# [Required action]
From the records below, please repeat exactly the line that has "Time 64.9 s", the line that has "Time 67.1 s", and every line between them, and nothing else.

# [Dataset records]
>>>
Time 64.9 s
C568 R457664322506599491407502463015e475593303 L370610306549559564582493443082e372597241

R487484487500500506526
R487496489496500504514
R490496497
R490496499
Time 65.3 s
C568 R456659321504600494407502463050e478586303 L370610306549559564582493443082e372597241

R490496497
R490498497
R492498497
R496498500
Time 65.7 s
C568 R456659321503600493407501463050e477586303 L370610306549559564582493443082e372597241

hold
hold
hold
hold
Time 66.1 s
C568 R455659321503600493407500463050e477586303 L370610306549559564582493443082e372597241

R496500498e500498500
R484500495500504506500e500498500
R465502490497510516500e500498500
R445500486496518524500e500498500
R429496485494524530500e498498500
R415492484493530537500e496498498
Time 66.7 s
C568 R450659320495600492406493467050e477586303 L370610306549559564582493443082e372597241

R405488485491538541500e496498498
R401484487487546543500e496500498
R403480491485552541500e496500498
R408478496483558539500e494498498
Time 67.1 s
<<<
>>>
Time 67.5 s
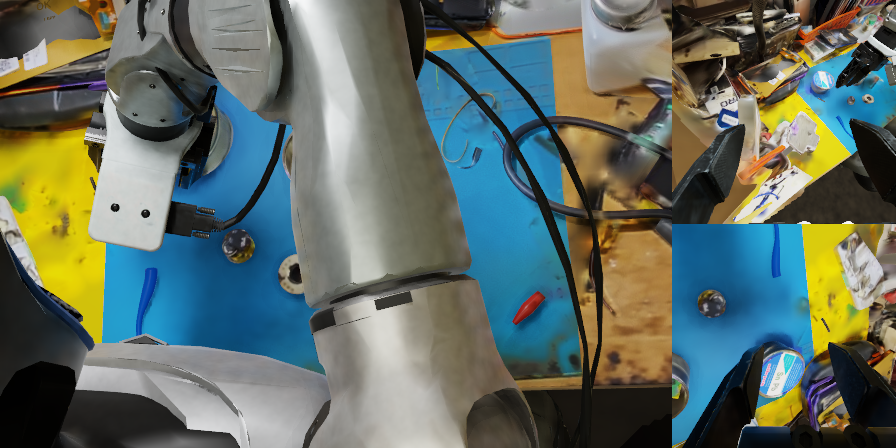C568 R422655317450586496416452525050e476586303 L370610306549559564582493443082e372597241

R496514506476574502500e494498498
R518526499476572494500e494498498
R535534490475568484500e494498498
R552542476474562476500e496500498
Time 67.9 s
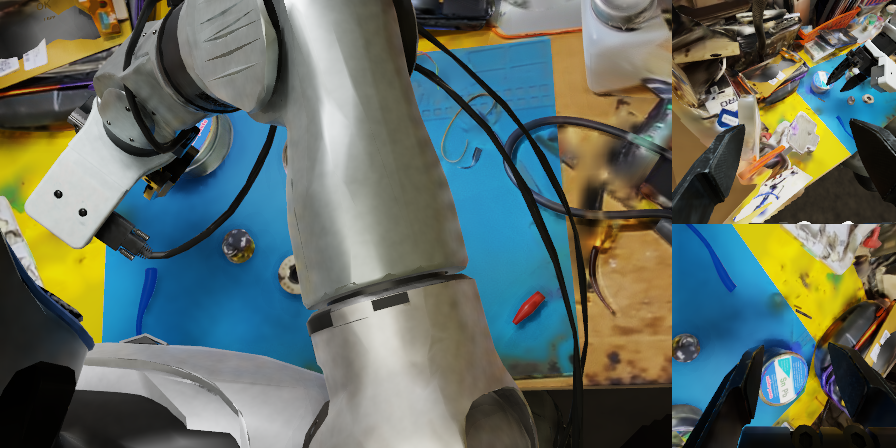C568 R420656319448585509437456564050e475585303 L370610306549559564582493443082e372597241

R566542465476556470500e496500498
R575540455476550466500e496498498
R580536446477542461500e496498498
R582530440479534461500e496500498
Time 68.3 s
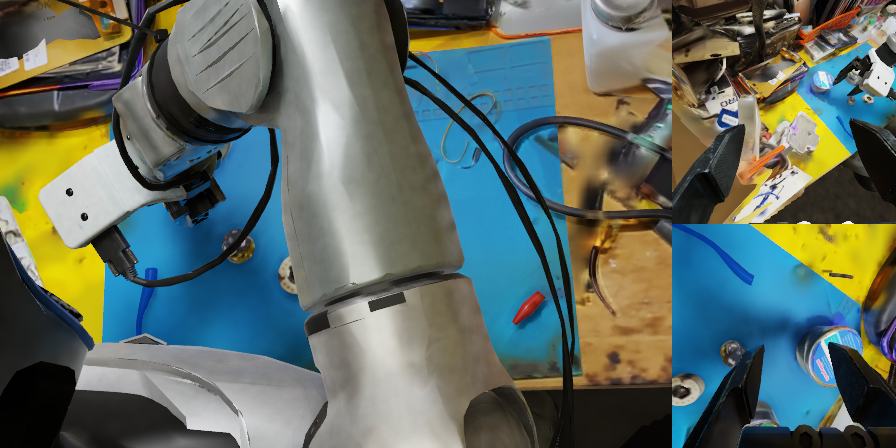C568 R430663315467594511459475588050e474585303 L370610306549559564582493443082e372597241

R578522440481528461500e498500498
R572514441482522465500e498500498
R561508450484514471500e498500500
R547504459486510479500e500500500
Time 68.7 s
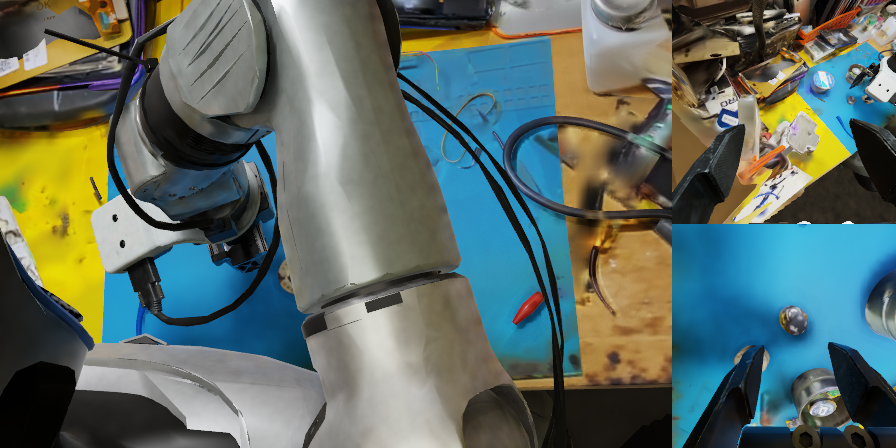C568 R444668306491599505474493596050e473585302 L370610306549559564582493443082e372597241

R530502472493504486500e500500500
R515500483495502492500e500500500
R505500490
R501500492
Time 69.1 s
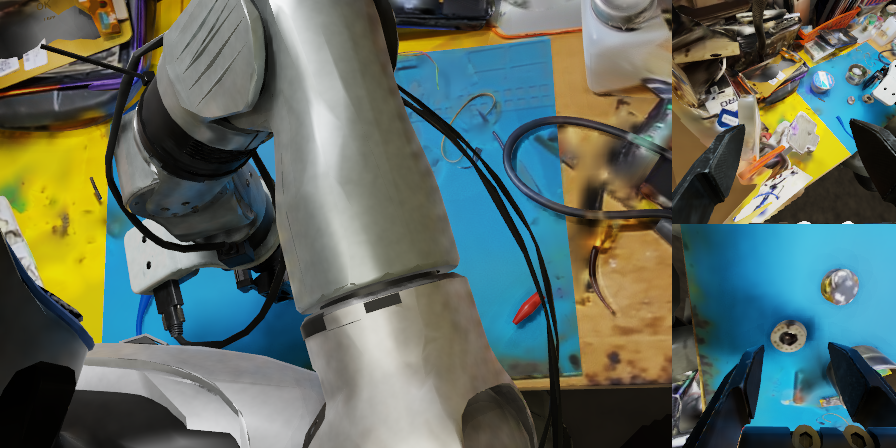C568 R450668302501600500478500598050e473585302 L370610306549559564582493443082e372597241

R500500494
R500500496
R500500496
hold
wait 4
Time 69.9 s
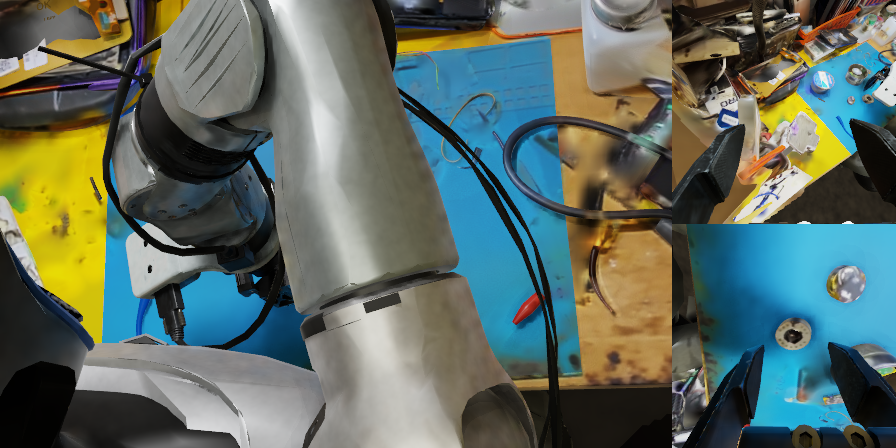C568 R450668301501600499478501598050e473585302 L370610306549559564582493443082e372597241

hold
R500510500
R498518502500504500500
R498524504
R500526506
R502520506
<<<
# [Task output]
Time 64.9 s
C568 R457664322506599491407502463015e475593303 L370610306549559564582493443082e372597241

R487484487500500506526
R487496489496500504514
R490496497
R490496499
Time 65.3 s
C568 R456659321504600494407502463050e478586303 L370610306549559564582493443082e372597241

R490496497
R490498497
R492498497
R496498500
Time 65.7 s
C568 R456659321503600493407501463050e477586303 L370610306549559564582493443082e372597241

hold
hold
hold
hold
Time 66.1 s
C568 R455659321503600493407500463050e477586303 L370610306549559564582493443082e372597241

R496500498e500498500
R484500495500504506500e500498500
R465502490497510516500e500498500
R445500486496518524500e500498500
R429496485494524530500e498498500
R415492484493530537500e496498498
Time 66.7 s
C568 R450659320495600492406493467050e477586303 L370610306549559564582493443082e372597241

R405488485491538541500e496498498
R401484487487546543500e496500498
R403480491485552541500e496500498
R408478496483558539500e494498498
Time 67.1 s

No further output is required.